I am a born-and-bred direct marketer. I learned about direct mail from the legends of the industry—Ed Mayer, John Yeck, Paul Sampson and Rose Harper—at a seminar for college marketing students sponsored by the Direct Marketing Association in the 1970s. And though I often recommend social media and other marketing strategies to clients of my marketing agency, direct mail is still my first love.
Like all direct marketing practitioners, I've been dismayed to watch the U.S. Postal Service (USPS) struggle for survival. As the organization tries to right its ship by cutting costs, it's also trying to grow revenue by drumming up new business from mailers. That's the right thing to do, but perhaps not the way the USPS is doing it.

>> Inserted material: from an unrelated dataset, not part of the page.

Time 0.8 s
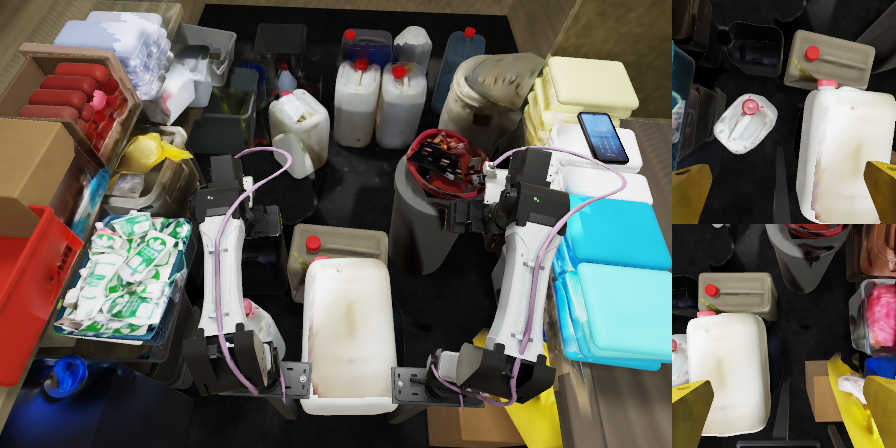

Case in point: the latest USPS direct mail campaign mailed to my marketing firm this week. Here's where the USPS went wrong and how to avoid this mistake in your smart marketing strategy.
Nice mailing, terrible list prep. The USPS is using direct mail to promote its shipping services to businesses, and they've done a lot of things right with their latest direct marketing campaign. They've selected the right target market and the right service, created an attractive, three-panel self-mailer and made a good offer: a free shipping kit. There's a strong call to action, a personalized URL (PURL), and a QR code, many of the elements of effective business-to-business direct mail.
So what's wrong with the mailing? The addressing. Our marketing agency got five copies of this promotion, and all were addressed to us at our old office suite number, though we moved three years ago. Even worse, only two were correctly addressed to individuals who still work here. Two were sent to me, one correctly addressed and one to Gean Gianfagna, an erroneous spelling of my name from an old list that never seems to go away.
Two others were addressed to former employees who moved on more than five years ago. One of these former staff members got the mailing in her maiden name and she's been married for 10 years.
Yes, we received all the mail, so they effectively delivered it, and that's to their credit. But how effective is the message when it's sent to the wrong people? Especially people who are no longer at the address?